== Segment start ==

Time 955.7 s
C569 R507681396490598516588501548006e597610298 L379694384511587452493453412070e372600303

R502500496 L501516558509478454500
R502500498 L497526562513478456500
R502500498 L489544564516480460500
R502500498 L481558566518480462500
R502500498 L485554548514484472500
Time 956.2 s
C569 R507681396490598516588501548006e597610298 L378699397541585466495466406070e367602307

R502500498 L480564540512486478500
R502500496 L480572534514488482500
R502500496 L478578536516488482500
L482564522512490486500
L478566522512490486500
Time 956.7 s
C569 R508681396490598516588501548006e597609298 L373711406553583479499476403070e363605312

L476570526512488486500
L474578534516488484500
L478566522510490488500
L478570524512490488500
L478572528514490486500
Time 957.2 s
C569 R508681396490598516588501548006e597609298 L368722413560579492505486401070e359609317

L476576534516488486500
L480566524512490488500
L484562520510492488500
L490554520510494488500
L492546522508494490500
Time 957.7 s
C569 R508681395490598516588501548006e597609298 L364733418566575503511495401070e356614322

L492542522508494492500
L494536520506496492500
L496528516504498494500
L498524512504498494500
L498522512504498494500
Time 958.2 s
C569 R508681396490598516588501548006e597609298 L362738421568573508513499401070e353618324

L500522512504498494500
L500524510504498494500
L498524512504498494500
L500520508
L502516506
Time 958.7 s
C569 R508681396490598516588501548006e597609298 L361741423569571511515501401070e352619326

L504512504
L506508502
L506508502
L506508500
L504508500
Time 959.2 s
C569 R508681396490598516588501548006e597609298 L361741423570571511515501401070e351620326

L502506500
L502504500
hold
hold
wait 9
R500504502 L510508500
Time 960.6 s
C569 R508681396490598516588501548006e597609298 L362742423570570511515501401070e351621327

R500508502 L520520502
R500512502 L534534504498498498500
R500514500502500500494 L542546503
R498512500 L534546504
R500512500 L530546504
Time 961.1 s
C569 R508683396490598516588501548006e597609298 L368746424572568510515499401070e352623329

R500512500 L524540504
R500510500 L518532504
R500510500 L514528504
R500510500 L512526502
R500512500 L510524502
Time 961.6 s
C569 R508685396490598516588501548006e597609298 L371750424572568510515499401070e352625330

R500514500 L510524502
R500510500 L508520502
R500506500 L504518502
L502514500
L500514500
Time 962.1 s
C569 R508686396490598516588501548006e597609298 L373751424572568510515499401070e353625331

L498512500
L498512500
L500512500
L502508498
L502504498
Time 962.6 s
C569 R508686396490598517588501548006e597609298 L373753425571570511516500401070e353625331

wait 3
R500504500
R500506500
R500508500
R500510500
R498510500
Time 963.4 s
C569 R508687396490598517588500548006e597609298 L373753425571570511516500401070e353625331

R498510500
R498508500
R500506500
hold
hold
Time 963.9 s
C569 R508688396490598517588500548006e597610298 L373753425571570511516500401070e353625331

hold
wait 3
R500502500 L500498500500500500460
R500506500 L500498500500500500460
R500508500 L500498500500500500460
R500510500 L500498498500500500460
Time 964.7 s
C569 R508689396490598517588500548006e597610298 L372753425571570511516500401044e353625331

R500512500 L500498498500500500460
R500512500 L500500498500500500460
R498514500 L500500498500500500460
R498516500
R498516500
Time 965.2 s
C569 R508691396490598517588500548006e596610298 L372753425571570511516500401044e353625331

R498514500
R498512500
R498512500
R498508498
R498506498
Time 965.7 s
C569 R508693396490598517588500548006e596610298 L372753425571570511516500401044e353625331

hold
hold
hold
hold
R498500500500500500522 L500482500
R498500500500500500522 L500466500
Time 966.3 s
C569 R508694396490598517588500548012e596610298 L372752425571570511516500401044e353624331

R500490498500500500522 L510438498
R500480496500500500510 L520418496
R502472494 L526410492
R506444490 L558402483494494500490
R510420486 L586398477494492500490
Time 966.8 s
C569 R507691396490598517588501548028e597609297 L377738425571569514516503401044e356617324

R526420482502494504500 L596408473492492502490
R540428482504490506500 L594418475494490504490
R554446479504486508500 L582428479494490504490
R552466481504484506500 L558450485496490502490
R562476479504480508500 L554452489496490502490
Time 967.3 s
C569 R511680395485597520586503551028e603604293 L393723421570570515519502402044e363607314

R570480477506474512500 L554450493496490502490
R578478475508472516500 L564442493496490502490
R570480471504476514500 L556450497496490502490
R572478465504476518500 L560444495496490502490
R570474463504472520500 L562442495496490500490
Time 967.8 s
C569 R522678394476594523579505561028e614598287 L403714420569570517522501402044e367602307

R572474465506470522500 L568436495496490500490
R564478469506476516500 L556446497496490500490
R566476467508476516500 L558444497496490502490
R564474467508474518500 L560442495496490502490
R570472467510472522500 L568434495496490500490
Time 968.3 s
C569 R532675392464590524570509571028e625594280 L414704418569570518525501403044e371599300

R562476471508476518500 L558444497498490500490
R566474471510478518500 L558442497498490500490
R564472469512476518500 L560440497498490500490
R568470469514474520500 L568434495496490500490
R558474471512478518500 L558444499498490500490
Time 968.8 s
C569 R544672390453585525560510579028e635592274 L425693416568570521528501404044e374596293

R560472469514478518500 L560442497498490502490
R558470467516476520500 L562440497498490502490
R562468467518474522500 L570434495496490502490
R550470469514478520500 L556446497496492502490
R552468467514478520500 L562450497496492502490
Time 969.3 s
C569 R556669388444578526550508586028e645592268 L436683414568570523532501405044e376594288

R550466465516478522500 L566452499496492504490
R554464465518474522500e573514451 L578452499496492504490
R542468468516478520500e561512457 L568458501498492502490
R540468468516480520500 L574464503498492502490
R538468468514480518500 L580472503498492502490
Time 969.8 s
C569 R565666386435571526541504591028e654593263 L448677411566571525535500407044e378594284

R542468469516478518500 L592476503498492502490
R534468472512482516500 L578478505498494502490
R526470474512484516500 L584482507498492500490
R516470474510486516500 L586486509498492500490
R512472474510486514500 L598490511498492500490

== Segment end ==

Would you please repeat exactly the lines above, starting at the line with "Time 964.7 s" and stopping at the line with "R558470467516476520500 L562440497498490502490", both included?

Time 964.7 s
C569 R508689396490598517588500548006e597610298 L372753425571570511516500401044e353625331

R500512500 L500498498500500500460
R500512500 L500500498500500500460
R498514500 L500500498500500500460
R498516500
R498516500
Time 965.2 s
C569 R508691396490598517588500548006e596610298 L372753425571570511516500401044e353625331

R498514500
R498512500
R498512500
R498508498
R498506498
Time 965.7 s
C569 R508693396490598517588500548006e596610298 L372753425571570511516500401044e353625331

hold
hold
hold
hold
R498500500500500500522 L500482500
R498500500500500500522 L500466500
Time 966.3 s
C569 R508694396490598517588500548012e596610298 L372752425571570511516500401044e353624331

R500490498500500500522 L510438498
R500480496500500500510 L520418496
R502472494 L526410492
R506444490 L558402483494494500490
R510420486 L586398477494492500490
Time 966.8 s
C569 R507691396490598517588501548028e597609297 L377738425571569514516503401044e356617324

R526420482502494504500 L596408473492492502490
R540428482504490506500 L594418475494490504490
R554446479504486508500 L582428479494490504490
R552466481504484506500 L558450485496490502490
R562476479504480508500 L554452489496490502490
Time 967.3 s
C569 R511680395485597520586503551028e603604293 L393723421570570515519502402044e363607314

R570480477506474512500 L554450493496490502490
R578478475508472516500 L564442493496490502490
R570480471504476514500 L556450497496490502490
R572478465504476518500 L560444495496490502490
R570474463504472520500 L562442495496490500490
Time 967.8 s
C569 R522678394476594523579505561028e614598287 L403714420569570517522501402044e367602307

R572474465506470522500 L568436495496490500490
R564478469506476516500 L556446497496490500490
R566476467508476516500 L558444497496490502490
R564474467508474518500 L560442495496490502490
R570472467510472522500 L568434495496490500490
Time 968.3 s
C569 R532675392464590524570509571028e625594280 L414704418569570518525501403044e371599300

R562476471508476518500 L558444497498490500490
R566474471510478518500 L558442497498490500490
R564472469512476518500 L560440497498490500490
R568470469514474520500 L568434495496490500490
R558474471512478518500 L558444499498490500490
Time 968.8 s
C569 R544672390453585525560510579028e635592274 L425693416568570521528501404044e374596293

R560472469514478518500 L560442497498490502490
R558470467516476520500 L562440497498490502490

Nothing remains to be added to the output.